Interestingly the range and type of robots is no longer welding cars or lifting heavy loads. A sign of the change is a Panasonic factory with the assistance of robots has been producing two million high-end TVs a month, with only 25 employees.

The surge in robot sales has seen the emergence of four major suppliers, two Japanese, Fanuc and Yaskawa, a Swiss/Swedish concern ABB and Germany's Kuka AG. The rise in robot demand has coincided with a jump in their share prices. Kuka made the news last year not because its robots were building Tesla and Porsche cars, but for its €4.5bn takeover by the Chinese appliance company Medea, which hopes to build small mobile robots for the home and consumer industry.

However, the German government was unhappy with the takeover. While it has a right to block any non-EU company from acquiring more than a 25pc stake in any German entity, it is limited to public order being endangered or national security. A little late in the day, Ms Merkel's cabinet approved a directive to probe future deals, seeking a more aggressive push back against outside investment in sensitive sectors.

Japan's Fanuc is the world's leader in robots. The group has a market value of $50bn, annual revenues of $6bn, net profit of $1.7bn, employs 5,500 and has operations in 46 countries. The group's robots assemble and paint cars in China, construct complex motors in Asia, make electronic components and sort and package pills worldwide. Its output is reckoned to be the most reliable, least expensive and easiest to repair on the market. Its share jumped 40pc in 2017.

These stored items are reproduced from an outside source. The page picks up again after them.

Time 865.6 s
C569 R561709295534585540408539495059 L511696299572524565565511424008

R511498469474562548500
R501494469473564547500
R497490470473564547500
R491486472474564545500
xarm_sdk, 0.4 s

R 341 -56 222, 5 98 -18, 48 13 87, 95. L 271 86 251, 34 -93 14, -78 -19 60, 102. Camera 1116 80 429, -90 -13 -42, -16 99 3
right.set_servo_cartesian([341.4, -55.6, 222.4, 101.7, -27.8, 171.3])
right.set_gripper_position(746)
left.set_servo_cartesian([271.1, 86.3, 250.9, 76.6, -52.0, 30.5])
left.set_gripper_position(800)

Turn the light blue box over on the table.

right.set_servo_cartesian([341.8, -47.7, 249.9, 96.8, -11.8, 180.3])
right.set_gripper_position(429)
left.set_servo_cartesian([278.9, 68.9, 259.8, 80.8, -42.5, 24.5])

Japan's second robot manufacturer, Yaskawa Electric Corporation, has more than 150 robot models for welding, assembling, coating, material-handling and packaging. Global robot sales last year were €1.2bn, up 20pc. Its main market is Asia, which accounts for almost 75pc of its sales. Its shares doubled last year.

ABB, meanwhile, is the second largest robot producer in the world. Recently it introduced a robot with two arms and flexible hands that will automate most industrial processes. The group also has an alliance with Microsoft to further develop its AI robot offering. ABB is of the opinion that robots will push productivity up 30pc and lower labour costs 20pc in the near future.

While ABB shares are showing an increase of less than 20pc, an alternative investment strategy might be an EFT focused on robotics and automation like Robo, which has outperformed the market.

While people have been predicting robots will take over the world since the 1930s, it is now nearer than ever. Business consultants estimate 30pc of tasks in 60pc of occupations could be automated.

An added problem will be multinationals re-shoring their operations. This is a reversal of the 20th-century policy of transferring operations to lower labour cost and tax-attractive countries (including Ireland). In the future, AI robots will make it attractive for corporations to return to their original base.

Nothing in this section should be taken as a recommendation, either explicit or implicit to buy any of the shares mentioned.